API Latency Test

OpenAI-compatible API guide

OpenAI Streaming Not Working?

If OpenAI-style streaming is not working, first confirm that normal chat completions work, then test whether stream: true returns real server-sent event chunks instead of a buffered full response.

Why Streaming Breaks

Streaming can fail even when the same endpoint answers normal chat requests. The provider may not implement server-sent events, a proxy may buffer chunks, the selected model may not support streaming through that route, or the client may be parsing the stream incorrectly.

Steps to Debug Streaming

  1. Verify the base URL. Use the API root, such as https://api.example.com/v1, not a dashboard URL.
  2. Run a normal chat request.
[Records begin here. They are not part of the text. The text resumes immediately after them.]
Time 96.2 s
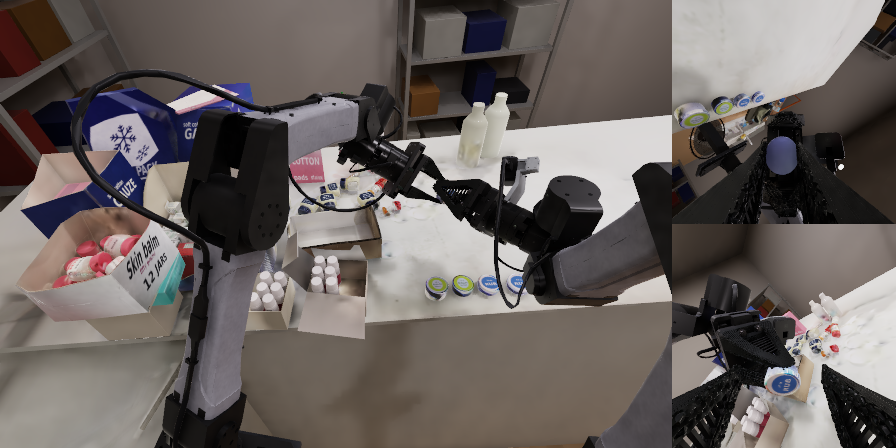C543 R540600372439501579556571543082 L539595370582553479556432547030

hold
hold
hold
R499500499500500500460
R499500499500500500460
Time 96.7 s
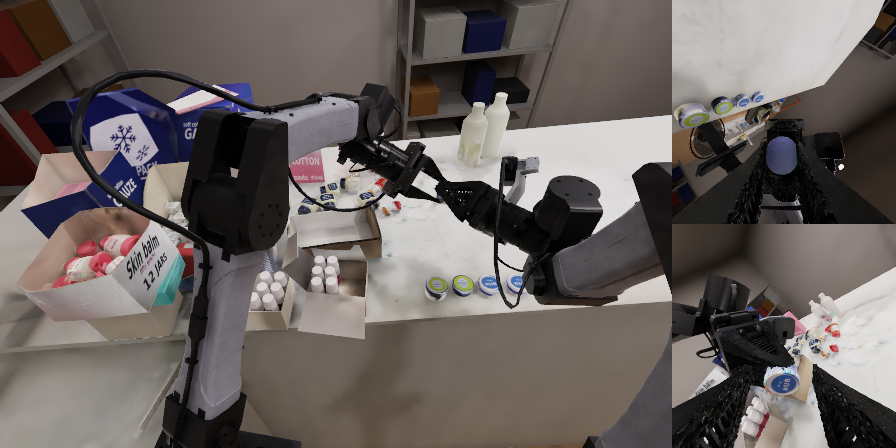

Confirm the endpoint can return a valid non-streaming answer first.
  3. Enable stream: true. Check whether chunks arrive before the full answer is complete.
  4. Inspect the stream format. Look for event-style data: chunks and a final done marker.
  5. Measure TTFT. A high time to first token usually means buffering, slow routing, or overloaded upstreams.
  6. Compare another model or route. If one model fails but another streams, the issue may be provider routing rather than your code.

Common Streaming Symptoms

Symptom Likely cause What to test
Normal chat works, streaming fails Streaming is not implemented or not enabled for the route Run the same model with and without stream: true
All text arrives at once Proxy or CDN buffering Check TTFT and whether chunks arrive before completion
Client throws a parse error Malformed SSE chunks or non-OpenAI response shape Inspect raw chunks and response headers
Very slow first token Slow upstream, overloaded relay, or distant region Repeat the test and compare TTFT across providers

Example Result

A streaming check should show whether chunks arrive, how long the first token takes, and whether the endpoint behaves like an OpenAI-compatible API.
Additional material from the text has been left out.